Cleaning up the Coast

By TANIA PHILLIPS

Pic: Tasmanian Greens Senator Peter Whish-Wilson and Greens Candidate for Richmond Fingal’s Dawn Walker check out the hard plastic washed up on Kingscliff Beach last week.

TASMANIAN-based Greens Senator Peter Whish-Wilson headed to the Tweed Coast to help champion a national “cash for containers scheme”.
Senator Whish-Wilson urged Tweed Coasters to write to their local state and federal members to help pressure the NSW Government into supporting the scheme.
The senator initiated a senate inquiry on 7 November last year to examine the connection between cash for container schemes and lower levels of marine plastic pollution.
The inquiry also looked into serious allegations of beverage company misbehaviour – such as profiteering, price gouging and obstructionism.
The South Australian cash for container scheme or ‘container deposit program’ has achieved up to an 84 per cent recycling rate on all beverage containers consumed, the highest recycling rate in Australia.
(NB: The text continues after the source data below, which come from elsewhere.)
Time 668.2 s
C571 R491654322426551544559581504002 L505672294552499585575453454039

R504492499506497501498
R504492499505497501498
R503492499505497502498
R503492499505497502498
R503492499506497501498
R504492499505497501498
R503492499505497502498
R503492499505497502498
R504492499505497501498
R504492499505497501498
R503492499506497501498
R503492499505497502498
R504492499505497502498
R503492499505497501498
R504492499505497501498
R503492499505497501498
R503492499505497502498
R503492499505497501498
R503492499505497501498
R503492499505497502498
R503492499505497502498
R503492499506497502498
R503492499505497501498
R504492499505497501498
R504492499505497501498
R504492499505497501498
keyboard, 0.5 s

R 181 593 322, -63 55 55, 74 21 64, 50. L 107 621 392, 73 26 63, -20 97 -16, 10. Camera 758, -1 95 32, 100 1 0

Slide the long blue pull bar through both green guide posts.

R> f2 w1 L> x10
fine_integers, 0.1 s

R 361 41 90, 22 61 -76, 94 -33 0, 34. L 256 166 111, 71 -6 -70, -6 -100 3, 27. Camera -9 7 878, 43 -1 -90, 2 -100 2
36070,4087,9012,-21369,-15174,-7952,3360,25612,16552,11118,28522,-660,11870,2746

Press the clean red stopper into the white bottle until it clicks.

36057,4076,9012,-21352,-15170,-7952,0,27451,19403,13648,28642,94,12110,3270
South Australians are very proud of this achievement – the Greens are confident a national scheme could be funded entirely from private investment, and run efficiently at a much lower cost than existing schemes.
“We know that two-thirds of all pollution that washes up on beaches is plastic and we know that a third of that is plastic bottles,” the senator, who spent 10 years working in marine conservation on the issue, said.
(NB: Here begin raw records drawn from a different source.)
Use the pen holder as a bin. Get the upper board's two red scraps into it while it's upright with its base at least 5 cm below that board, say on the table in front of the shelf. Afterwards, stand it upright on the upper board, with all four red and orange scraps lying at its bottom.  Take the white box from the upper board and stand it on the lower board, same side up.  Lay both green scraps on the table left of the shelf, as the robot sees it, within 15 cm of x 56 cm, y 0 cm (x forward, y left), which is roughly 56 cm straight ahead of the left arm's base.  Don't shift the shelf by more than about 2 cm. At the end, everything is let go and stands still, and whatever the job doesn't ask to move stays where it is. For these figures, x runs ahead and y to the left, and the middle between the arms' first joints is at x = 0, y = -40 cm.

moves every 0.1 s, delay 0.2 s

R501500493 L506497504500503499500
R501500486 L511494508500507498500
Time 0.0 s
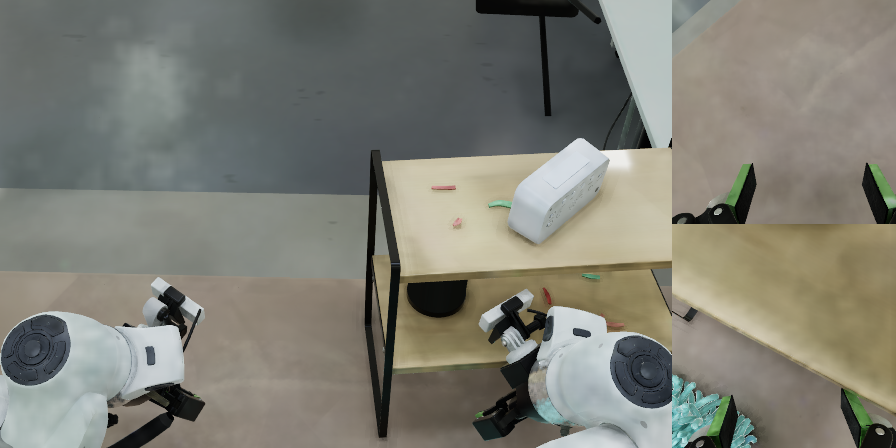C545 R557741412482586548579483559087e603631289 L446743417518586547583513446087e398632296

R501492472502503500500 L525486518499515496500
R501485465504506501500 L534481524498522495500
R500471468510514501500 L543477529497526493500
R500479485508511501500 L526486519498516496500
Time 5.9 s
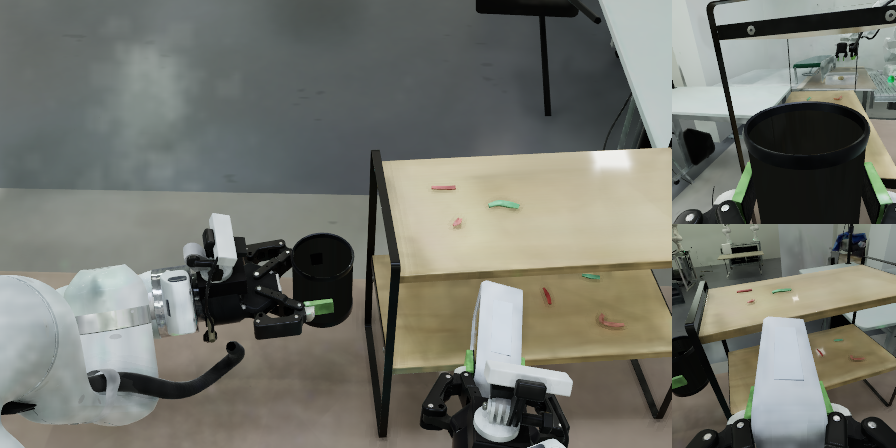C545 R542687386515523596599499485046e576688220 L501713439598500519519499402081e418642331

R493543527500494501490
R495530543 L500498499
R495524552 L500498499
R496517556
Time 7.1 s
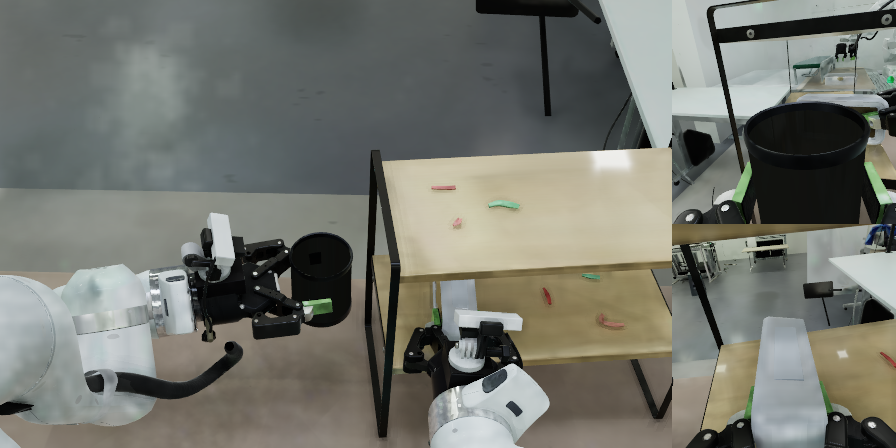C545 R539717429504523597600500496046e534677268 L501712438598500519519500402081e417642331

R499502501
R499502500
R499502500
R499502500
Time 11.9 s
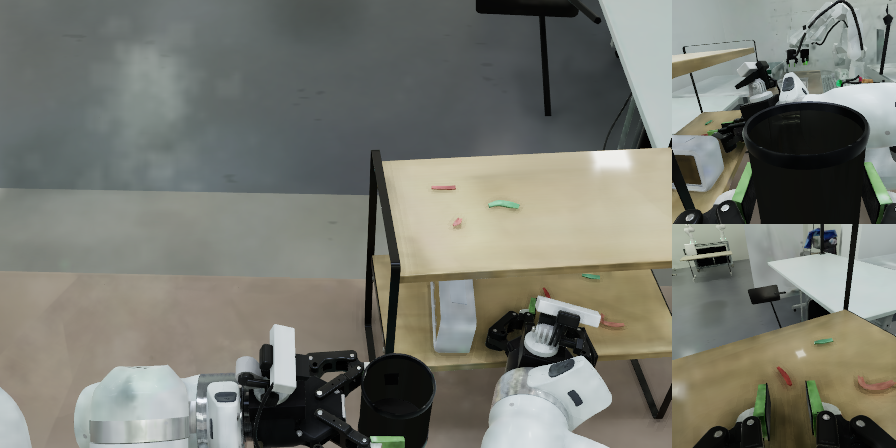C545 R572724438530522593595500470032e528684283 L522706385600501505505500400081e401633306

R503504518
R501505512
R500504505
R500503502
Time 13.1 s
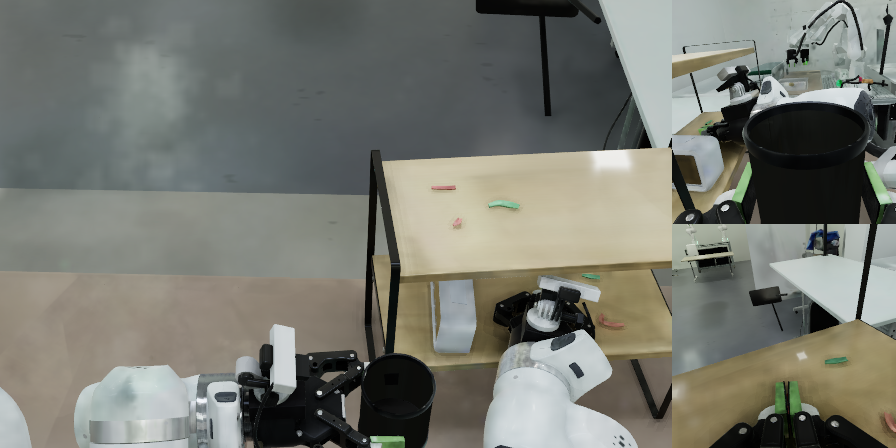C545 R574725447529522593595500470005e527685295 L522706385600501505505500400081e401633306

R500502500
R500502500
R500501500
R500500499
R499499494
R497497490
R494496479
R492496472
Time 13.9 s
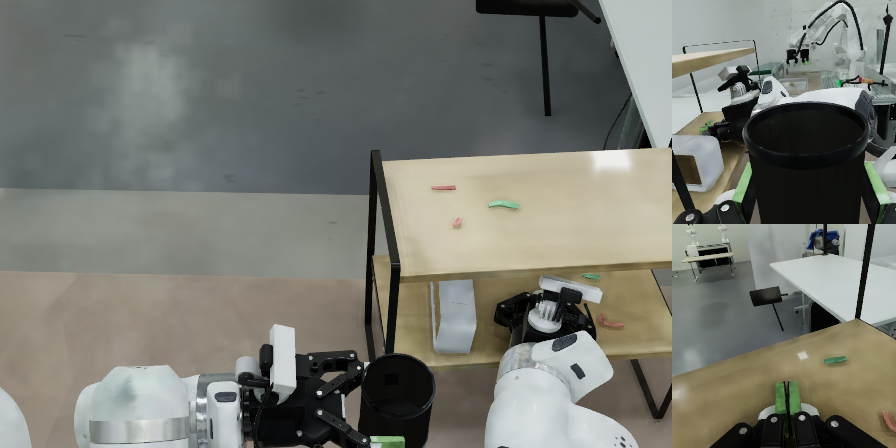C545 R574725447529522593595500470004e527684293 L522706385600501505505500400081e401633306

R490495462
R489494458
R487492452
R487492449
“They are a significant component of marine debris and we know that, from the recent CSIRO study released two weeks ago, that there was basically a four times higher chances of finding a plastic bottle on beaches outside of South Australia. This is because of a scheme that takes the bottles from the environment, from the street before they get washed into the ocean.
“Environmentally and socially the scheme makes a lot of sense.”
He said there were three reasons that the scheme had not been taken nationally, and they were all big businesses.